User Guide#
This guide provides an overview and explanation of the Fermioniq Python package, and how you can use it to submit quantum computing jobs to the Fermioniq platform. The content in the tutorials can serve as a starting point for your own Python scripts.
For details on specific modules, classes and functions, see the API reference.
Note
All the tutorials are based on Jupyter Notebooks. You can run all the tutorials yourself in this interactive Google Colab Notebook directly in your browser. You can also download the Colab notebook and run it locally on your machine.

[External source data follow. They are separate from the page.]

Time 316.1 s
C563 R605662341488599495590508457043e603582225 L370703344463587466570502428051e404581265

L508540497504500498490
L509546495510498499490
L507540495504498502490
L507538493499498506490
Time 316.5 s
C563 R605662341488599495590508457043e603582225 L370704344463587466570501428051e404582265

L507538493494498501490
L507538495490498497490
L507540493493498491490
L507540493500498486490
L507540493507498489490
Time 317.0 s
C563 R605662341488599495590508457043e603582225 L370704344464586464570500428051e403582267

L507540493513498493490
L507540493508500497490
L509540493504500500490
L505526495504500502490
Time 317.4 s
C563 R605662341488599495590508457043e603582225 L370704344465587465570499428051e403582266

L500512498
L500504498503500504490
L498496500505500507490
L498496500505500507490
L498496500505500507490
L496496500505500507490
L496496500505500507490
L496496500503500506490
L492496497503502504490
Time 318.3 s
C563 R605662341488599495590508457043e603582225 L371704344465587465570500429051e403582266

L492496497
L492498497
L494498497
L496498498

These tutorials cover the different functionalities in the fermioniq
package, from
your first submission of a quantum circuit to more advanced use cases and settings. They are
structured as Jupyter notebooks.
In section Setup we go over how to set up the emulator.

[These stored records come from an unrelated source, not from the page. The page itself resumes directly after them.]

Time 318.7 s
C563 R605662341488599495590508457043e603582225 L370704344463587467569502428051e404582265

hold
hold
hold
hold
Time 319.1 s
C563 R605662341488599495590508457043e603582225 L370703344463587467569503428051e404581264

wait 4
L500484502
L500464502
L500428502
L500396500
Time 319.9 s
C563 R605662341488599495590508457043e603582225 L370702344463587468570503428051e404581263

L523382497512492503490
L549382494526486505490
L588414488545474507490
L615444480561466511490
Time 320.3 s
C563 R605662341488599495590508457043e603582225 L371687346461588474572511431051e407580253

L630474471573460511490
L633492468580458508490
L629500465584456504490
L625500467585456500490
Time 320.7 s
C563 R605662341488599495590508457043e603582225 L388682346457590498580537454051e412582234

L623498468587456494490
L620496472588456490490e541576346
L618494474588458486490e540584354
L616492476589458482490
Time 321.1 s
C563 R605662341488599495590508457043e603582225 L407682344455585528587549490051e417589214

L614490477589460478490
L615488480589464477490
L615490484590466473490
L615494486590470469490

In section Emulating Quantum Circuits we cover the topics:
Sending your first quantum circuit to the emulator
Configuring the input and output of the emulator
Configuring the mode of emulation
Configuring the type of backend to use for the emulation (like CPU and GPU)
Section Advanced Emulation includes:
Emulating circuits with noise
Using the emulator to compute observables
Using the emulator to run a VQE algorithm
Running trajectory based emulations for circuits with intermediate measurements
In section Job Management we look at how to use the Client()
class to:
Submit jobs asynchronously to the server
Submit multiple jobs at once
Note
All the code examples in the documentation have clickable links that take you to their corresponding page in the API reference. Try clicking on the class or the method call in the code example below to see it in action.
from fermioniq import Client
client = Client()
my_jobs = client.jobs()
In section CUDA-Q x Fermioniq we cover how to use the Fermioniq backend when running circuits with the NVIDIA CUDA-Q platform.